Buchanan, meanwhile, looks forward to a future that includes a steady job and an apartment. “I’m trying to dig my way out of this,” he said. When he does, however, he sees himself as a changed man.
“Before, I was part of the majority. Now I’m part of the minority … I’m not going to forget this. I’m not going to forget any of this.”
It’d be ironic if the recession helped people to realise that the divide that really matters isn’t the border lines drawn on a map, but the invisible one drawn between the poor and the rich – the one that cuts across nationality and ethnicity in every country on the planet. It’d be ironic, but it’d also be the best thing that the recession achieved. What social changes might we see in a country where the poor refuse to be divided and conquered by the rhetoric of the rich? Would the atmosphere of brotherhood last, or would the first signs of recovery herald a return to the status quo?

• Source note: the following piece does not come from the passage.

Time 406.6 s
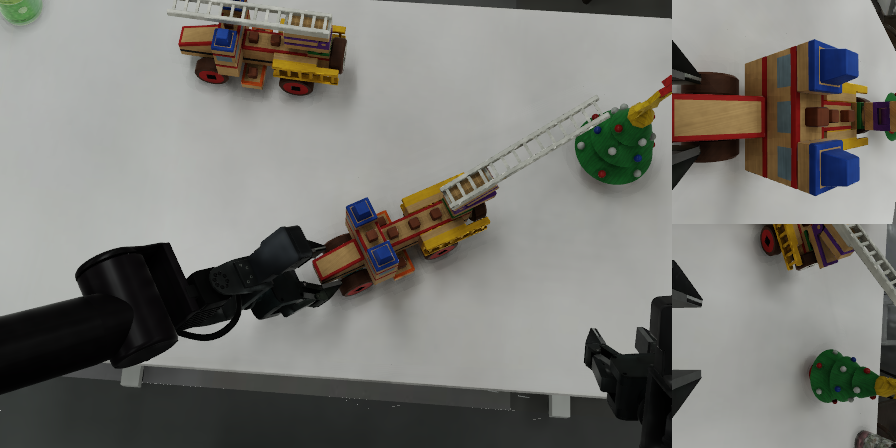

Upsides to the downturn – work less, die later
Periods of economic recession are bound to affect your health negatively, right? Well, not according to Christopher Ruhm, economics professor, whose research suggests that health actually improves in recessions:
In studies over the past 10 years, Ruhm has consistently found death rates decline during recessions and rise when the economy expands. If unemployment rises 1 percent, he estimates the death rate will fall by about half a percent.
“I tracked things like unemployment and mortality and found that they were almost a mirror image of each other,” Ruhm said.
Other researchers have found evidence of improved health during economic downturns in Cuba, Germany, Japan and Spain. Think of it as a silver lining — and perhaps a measure of how much our unhealthy lifestyles and workaholic tendencies can get the best of us during boom times.
[…]
Some experts remain skeptical, in part because of overwhelming evidence that people who lose jobs suffer poor health because of it. Depression, anxiety, drug and alcohol abuse, and anti-social behavior become significantly more likely after a person gets laid off.
As with so many articles of this type, there’s actually no conclusive proof either way. The causality of changes in the death rates is going to be affected by a multitude of interdependent factors, of which the state of the economy is just one (albeit a fairly significant and influential one). [via MetaFilter; image by SocTech]
That said, there’s a nugget of appealing logic at the core of Ruhm’s research. How much does the amount we work (and what we get paid for that work) really compensate us for the loss of what might be a somewhat spartan but more leisurely lifestyle? If the link was found to be explicit, what trappings of your current life would you be willing to sacrifice in exchange for a happier, healthier life? Or is this just another rehashing of Walden Pond for the modern age, a desperate grab for a silver lining in a cloudy sky?